不登校恋愛



ららちゃんを幸せにするのは俺じゃなかったけど、



けーちゃんならきっと、ららちゃんをたくさん笑顔にしてくれる。




この先、きっと俺よりららちゃんの方がけーちゃんを知って、



けーちゃんの1番の理解者が俺じゃなくなっても、



これからも、ずっと…




二人の幸せを願ってるよ。





俺の瞳を真っ直ぐ見つめたまま、けーちゃんの頬に一粒の涙が流れていった。



そして下手くそに笑って、言ったんだ。




「……ありがとう…」




ありがとうってその一言が、口下手なけーちゃんから俺への、最高なプレゼント。




それからは、体育館の壁に背をつけて、ふたりで空を眺めた。




母さんや、けーちゃんもららちゃんも、みんな俺のそばから、いつかはいなくなると思っていた。



でも全然そんなことなくて、そう思っていたのは俺だけ。



この前きた、母さんからのメールを思い出して、ふっと笑った。




_“この前、もう会えないなんてメールしてごめんね。夫婦喧嘩をして、カーッとなってつい涼太にあんなこと…
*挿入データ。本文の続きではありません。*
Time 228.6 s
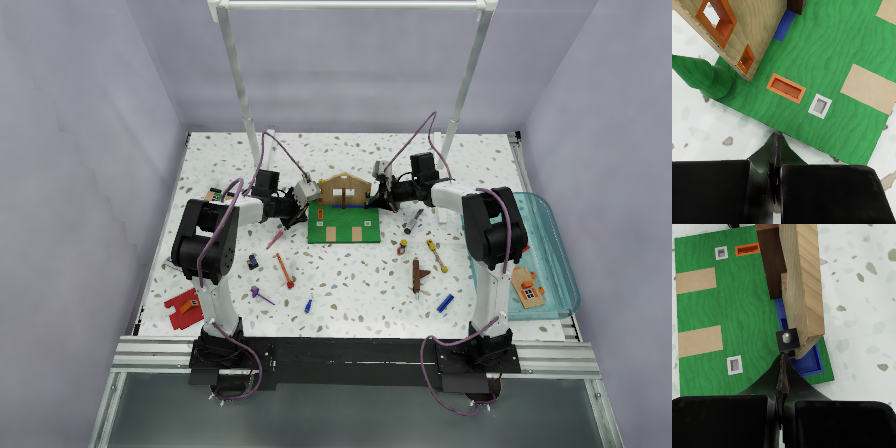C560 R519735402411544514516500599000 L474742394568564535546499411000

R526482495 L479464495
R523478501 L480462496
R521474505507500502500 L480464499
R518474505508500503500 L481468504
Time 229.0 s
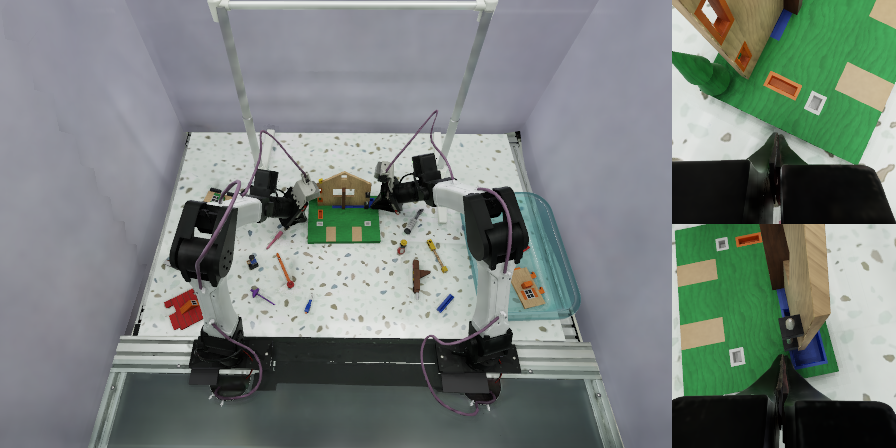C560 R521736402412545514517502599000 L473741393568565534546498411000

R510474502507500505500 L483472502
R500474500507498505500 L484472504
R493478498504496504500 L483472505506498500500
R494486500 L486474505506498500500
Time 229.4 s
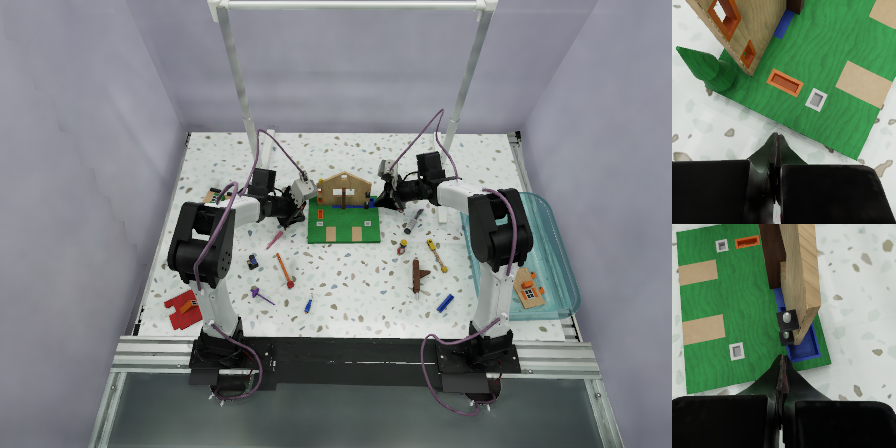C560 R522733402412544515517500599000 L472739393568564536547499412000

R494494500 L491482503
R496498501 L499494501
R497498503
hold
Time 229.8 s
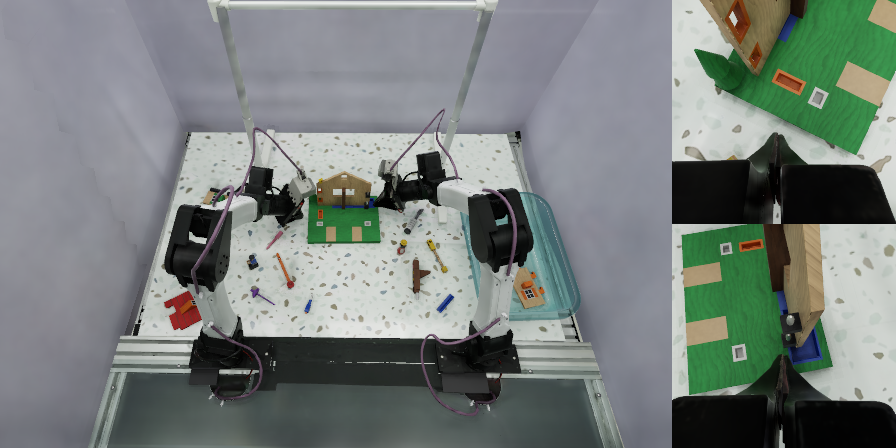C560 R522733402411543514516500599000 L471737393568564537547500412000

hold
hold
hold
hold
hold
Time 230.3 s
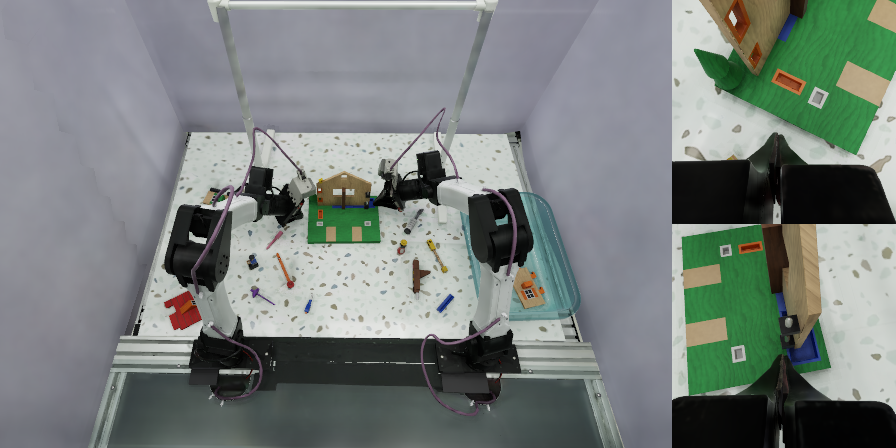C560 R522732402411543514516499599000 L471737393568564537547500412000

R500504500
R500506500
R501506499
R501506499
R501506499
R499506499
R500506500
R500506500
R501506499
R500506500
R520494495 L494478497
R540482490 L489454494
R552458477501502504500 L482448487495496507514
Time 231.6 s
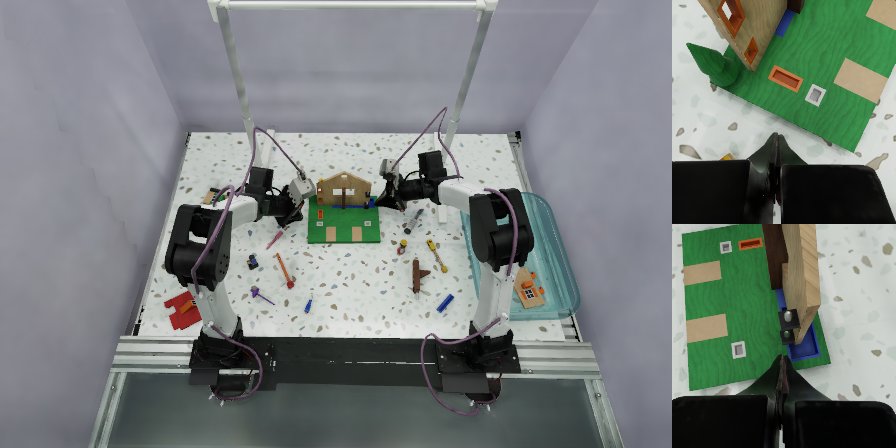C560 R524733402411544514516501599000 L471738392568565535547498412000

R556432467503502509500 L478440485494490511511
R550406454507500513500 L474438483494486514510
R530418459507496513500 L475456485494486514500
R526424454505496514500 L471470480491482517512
パパと仲直りして、涼太にもちゃんと謝らないとって思って…


本当にごめんなさい。



あっ、また今度、会いに行くね!”




…そんなこと言って、いつも会いにこないくせに



そう思ったけど、今回こそは来るって信じてみようかな。



それにもし、また来なかったとしても、



俺が母さんたちに会いに行こう。




「…なんで笑ってんの?」



けーちゃんが不思議そうに俺を横目で見てる。




俺はイタズラに笑うと、けーちゃんの頬に残っていた涙を手で拭った。